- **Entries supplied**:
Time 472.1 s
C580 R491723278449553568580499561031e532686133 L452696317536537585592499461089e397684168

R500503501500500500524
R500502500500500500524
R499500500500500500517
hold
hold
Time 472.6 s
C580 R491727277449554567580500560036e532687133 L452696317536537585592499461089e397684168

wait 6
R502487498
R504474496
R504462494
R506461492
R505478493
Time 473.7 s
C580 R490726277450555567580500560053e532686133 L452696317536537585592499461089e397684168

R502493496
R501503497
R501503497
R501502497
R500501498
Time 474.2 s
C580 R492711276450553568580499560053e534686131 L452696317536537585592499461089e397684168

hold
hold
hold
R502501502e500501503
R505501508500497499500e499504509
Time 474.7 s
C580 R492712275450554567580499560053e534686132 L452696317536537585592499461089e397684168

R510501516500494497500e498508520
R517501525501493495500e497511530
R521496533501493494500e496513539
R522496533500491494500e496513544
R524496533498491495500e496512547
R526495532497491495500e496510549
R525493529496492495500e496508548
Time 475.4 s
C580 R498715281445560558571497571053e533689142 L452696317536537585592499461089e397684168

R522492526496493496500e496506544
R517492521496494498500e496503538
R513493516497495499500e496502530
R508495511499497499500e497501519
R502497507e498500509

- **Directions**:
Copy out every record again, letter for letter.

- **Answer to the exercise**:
Time 472.1 s
C580 R491723278449553568580499561031e532686133 L452696317536537585592499461089e397684168

R500503501500500500524
R500502500500500500524
R499500500500500500517
hold
hold
Time 472.6 s
C580 R491727277449554567580500560036e532687133 L452696317536537585592499461089e397684168

wait 6
R502487498
R504474496
R504462494
R506461492
R505478493
Time 473.7 s
C580 R490726277450555567580500560053e532686133 L452696317536537585592499461089e397684168

R502493496
R501503497
R501503497
R501502497
R500501498
Time 474.2 s
C580 R492711276450553568580499560053e534686131 L452696317536537585592499461089e397684168

hold
hold
hold
R502501502e500501503
R505501508500497499500e499504509
Time 474.7 s
C580 R492712275450554567580499560053e534686132 L452696317536537585592499461089e397684168

R510501516500494497500e498508520
R517501525501493495500e497511530
R521496533501493494500e496513539
R522496533500491494500e496513544
R524496533498491495500e496512547
R526495532497491495500e496510549
R525493529496492495500e496508548
Time 475.4 s
C580 R498715281445560558571497571053e533689142 L452696317536537585592499461089e397684168

R522492526496493496500e496506544
R517492521496494498500e496503538
R513493516497495499500e496502530
R508495511499497499500e497501519
R502497507e498500509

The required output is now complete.